Written and Performed by Jamie Brickhouse

wild project | 195 East 3rd Street, New York, NY 10009

November 11 and November 15, 2025


Early in the solo confection titled Pearl Necklace: A Gay Sexcapade, writer–performer Jamie Brickhouse, with the practiced archness of a raconteur who knows exactly how many layers of irony he has piled onto his own persona, notes that both title and subtitle serve as a kind of auto-generated trigger warning—an amuse-bouche of camp before the main course of confession. Yet by the time this funny, forthright, and unexpectedly affecting monologue glides to its close, the titular “pearl necklace” has metamorphosed into something far more intricately strung: an emblem of a life co-authored with another person and, simultaneously, a steadfast refusal to bend one’s erotic compass toward the north star of monogamy as ordained by heteronormative orthodoxy—jargon the piece knowingly teases even as it deploys it. 
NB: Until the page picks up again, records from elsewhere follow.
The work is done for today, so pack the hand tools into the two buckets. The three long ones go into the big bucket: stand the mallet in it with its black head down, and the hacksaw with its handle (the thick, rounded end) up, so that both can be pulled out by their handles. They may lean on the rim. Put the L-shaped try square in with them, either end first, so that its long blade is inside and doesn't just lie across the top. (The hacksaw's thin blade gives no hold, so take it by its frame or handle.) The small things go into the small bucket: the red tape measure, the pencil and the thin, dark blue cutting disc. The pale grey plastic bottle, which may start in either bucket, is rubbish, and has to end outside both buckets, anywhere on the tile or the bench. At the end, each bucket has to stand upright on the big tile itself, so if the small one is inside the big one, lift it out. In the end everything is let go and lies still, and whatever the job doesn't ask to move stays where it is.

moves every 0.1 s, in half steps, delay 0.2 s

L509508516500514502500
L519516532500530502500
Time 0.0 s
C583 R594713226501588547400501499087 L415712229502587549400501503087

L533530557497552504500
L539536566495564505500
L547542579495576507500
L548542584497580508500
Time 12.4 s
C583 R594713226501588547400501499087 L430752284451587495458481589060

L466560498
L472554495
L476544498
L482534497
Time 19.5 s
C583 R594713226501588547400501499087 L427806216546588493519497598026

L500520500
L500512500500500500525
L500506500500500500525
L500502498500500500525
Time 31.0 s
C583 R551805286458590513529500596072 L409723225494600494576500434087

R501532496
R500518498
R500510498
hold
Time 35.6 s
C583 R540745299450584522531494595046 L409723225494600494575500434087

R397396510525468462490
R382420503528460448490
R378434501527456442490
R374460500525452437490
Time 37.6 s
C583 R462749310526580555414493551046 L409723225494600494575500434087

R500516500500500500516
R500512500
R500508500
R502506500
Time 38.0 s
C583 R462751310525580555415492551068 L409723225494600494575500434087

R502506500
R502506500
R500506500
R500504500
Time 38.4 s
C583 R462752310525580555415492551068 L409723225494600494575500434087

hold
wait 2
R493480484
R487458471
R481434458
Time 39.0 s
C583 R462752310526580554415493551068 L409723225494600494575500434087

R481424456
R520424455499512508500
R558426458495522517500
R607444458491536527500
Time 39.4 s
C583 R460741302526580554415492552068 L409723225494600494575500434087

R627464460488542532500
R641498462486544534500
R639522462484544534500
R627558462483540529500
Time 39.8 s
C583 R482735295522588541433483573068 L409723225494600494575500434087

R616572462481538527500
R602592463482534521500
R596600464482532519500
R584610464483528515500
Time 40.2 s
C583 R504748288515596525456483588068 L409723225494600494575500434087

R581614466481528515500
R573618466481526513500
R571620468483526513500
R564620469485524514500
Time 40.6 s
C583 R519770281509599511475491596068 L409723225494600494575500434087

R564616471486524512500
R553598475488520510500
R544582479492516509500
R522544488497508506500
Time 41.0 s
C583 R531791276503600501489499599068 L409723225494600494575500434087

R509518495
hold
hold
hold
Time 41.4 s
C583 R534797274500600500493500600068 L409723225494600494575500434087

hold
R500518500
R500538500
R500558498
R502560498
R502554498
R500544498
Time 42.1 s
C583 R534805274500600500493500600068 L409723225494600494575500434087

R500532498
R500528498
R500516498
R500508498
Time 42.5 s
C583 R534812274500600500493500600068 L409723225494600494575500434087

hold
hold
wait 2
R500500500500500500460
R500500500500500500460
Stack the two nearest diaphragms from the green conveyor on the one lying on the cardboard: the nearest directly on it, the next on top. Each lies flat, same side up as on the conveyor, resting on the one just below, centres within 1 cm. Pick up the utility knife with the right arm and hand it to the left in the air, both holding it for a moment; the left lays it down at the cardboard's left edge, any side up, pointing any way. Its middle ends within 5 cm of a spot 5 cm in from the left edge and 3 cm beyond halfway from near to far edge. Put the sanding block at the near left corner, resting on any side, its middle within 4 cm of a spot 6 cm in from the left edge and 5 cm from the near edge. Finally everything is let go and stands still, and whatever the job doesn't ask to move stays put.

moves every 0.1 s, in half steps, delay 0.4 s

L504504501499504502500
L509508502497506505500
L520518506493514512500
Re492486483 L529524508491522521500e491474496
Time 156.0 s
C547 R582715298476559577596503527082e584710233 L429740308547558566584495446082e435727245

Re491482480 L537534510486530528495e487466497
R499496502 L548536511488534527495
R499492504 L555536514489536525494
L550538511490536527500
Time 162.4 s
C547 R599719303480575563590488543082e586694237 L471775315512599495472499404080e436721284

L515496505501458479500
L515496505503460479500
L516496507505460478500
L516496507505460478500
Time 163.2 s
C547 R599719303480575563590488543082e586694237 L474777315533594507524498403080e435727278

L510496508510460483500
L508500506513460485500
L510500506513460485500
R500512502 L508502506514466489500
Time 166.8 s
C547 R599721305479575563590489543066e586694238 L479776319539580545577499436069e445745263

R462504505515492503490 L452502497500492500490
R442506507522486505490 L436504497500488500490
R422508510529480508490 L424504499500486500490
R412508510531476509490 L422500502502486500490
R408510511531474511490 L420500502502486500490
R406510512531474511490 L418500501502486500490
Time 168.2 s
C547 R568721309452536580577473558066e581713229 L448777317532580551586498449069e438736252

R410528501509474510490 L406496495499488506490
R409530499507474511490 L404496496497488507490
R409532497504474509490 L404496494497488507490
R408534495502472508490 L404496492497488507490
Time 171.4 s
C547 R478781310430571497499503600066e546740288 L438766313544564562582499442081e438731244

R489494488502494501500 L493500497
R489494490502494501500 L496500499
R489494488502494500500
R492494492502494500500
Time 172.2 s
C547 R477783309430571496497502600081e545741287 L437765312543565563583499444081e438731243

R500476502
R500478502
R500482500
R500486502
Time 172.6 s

Recently presented as part of the 14th annual Gotham Storytelling Festival, presented by FRIGID New York at UNDER St. Marks and wild project, after a prior engagement in the 2024 Queerly Festival—FRIGID New York’s yearly celebration of queer theatremakers, curated by Co-Artistic Director Jimmy Lovett—the show situates itself within a decade-strong tradition of giving LGBTQ+ artists both the space and the latitude to speak in their own fabulously varied registers.

Brickhouse himself is a practiced virtuoso of the anecdotal aria, an award-winning writer and storyteller who traverses stages, streaming platforms, and social media landscapes with equal ease. “And to put you at ease, there won’t be full frontal nudity in this show. You’re welcome.” Pearl Necklace showcases this facility in abundance: his tales arrive adorned with the kind of sensory detail that feels less remembered than freshly unearthed, as if we were witnessing the spontaneous archaeology of a life. A pandemic-era wedding (via Zoom, so they’re only wearing non-matching tuxedo blazers and no bottoms) to his longtime partner functions as the elegant clasp that fastens these narrative beads, allowing Brickhouse to wander across four decades of erotic misadventure and personal formation. 

We begin in 1982, in the conservative crucible of a small Texas town, “finding my tribe in the  -big surprise- drama department!” Then leap through time and geography—from the local library (where Brickhouse’s youthful discovery of Lillian Hellman’s The Children’s Hour inadvertently conjures our present national mania for purging queer texts from shelves) to collegiate hallways, to the sylvan anonymity of Central Park, and on to the sun-drunk expanses of Fire Island.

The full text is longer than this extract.